In context with Cardinal, "Old Friends" opens the album and is thematically connected to its final track, "New Friends". Both songs center on friendship; Moreland called the companion songs "odes to the fluctuating relationships that come with young adulthood." It was, like much of Cardinal, inspired by evening walks around Brookdale Park in his hometown of Montclair, New Jersey; the song's opening lyrics detail its "familiar sidewalk cracks and dogwood trees." The lyrics are fictional, but "deeply" connected to Hall's experiences. In an interview, Hall considered the song to have "an element of staying the same while everything around you changes and wanting to be adaptable but also being a little stubborn about it."

==Release and reception==
"Old Friends" debuted as a live acoustic rendition, recorded for Philadelphia-based Schuylkill Sessions and released online in July 2015. The studio version of the track premiered on Stereogum, an online music magazine, on January 5, 2016; in addition, the post announced the band's second album, Cardinal.

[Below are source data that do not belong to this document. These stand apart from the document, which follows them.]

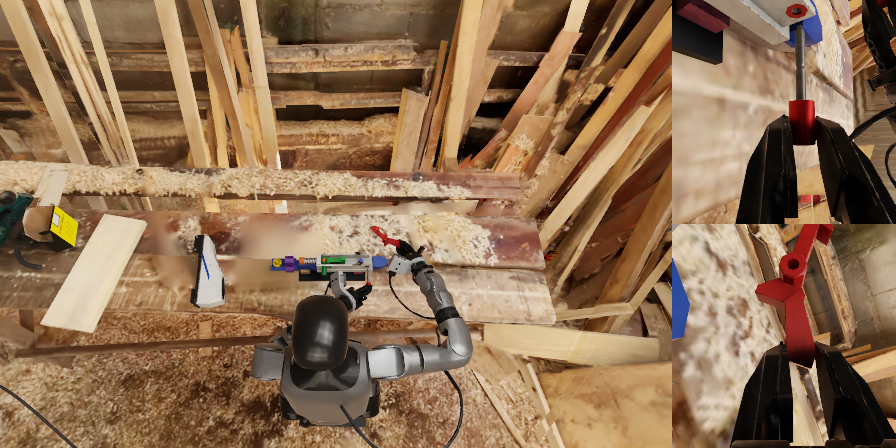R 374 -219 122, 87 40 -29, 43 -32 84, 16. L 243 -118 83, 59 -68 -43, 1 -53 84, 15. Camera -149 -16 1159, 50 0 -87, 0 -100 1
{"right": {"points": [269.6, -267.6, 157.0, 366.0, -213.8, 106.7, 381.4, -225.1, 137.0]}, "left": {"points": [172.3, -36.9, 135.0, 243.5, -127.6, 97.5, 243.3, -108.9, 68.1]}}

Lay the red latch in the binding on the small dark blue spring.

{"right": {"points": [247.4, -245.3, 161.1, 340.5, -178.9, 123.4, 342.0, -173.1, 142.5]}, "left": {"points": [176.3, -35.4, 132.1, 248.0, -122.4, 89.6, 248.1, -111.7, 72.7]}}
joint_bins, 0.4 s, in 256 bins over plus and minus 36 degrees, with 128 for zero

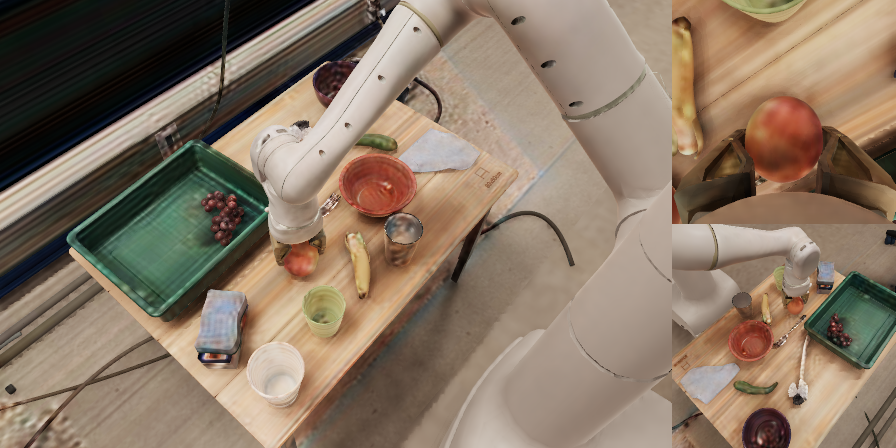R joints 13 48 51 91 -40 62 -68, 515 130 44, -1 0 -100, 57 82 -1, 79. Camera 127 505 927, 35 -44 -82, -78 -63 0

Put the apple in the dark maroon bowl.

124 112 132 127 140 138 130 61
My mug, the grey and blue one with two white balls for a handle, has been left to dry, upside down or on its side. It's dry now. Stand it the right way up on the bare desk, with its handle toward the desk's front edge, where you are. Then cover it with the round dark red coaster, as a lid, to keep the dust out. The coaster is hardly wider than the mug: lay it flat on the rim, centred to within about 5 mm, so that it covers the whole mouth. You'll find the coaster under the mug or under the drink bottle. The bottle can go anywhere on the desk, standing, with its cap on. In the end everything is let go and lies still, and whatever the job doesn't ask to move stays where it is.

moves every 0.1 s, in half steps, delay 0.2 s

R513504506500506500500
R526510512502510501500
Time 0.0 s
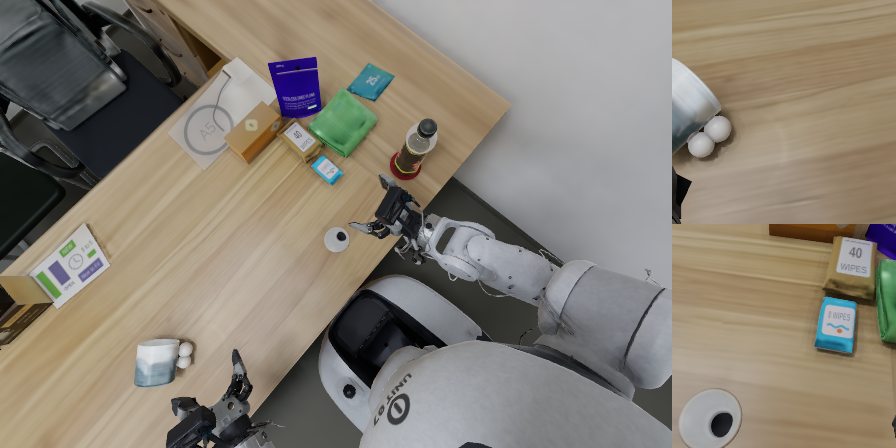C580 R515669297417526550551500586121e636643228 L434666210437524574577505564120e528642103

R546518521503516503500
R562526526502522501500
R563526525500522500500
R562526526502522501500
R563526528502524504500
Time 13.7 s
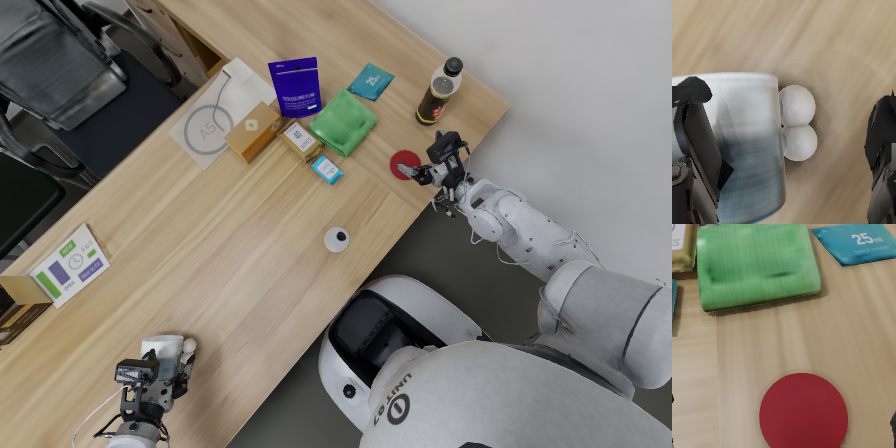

Timothy Monger, reviewing Cardinal for AllMusic, complimented the song's "easygoing" tone and "affable melody." Moreland, writing for Pitchfork, praised the song's heartfelt message, and its line "between melancholy and optimism." Collin Brennan at Consequence of Sound too praised this duality, extolling the song as a "gem": "it bears listening to with the volume turned all the way up," he wrote. Spins Colin Joyce felt the song's abstract observations conceal its "heartbreaking" realization to "call my parents when I think of them" and "tell my friends when I love them." James Rettig, writing for Stereogum in the song's premiere post, compared its lyricism to Taylor Swift ("by way of, like, Built to Spill"), and suggested the song "takes on how stifling it can be to be tethered to your past, but how worthwhile those long-term connections can feel."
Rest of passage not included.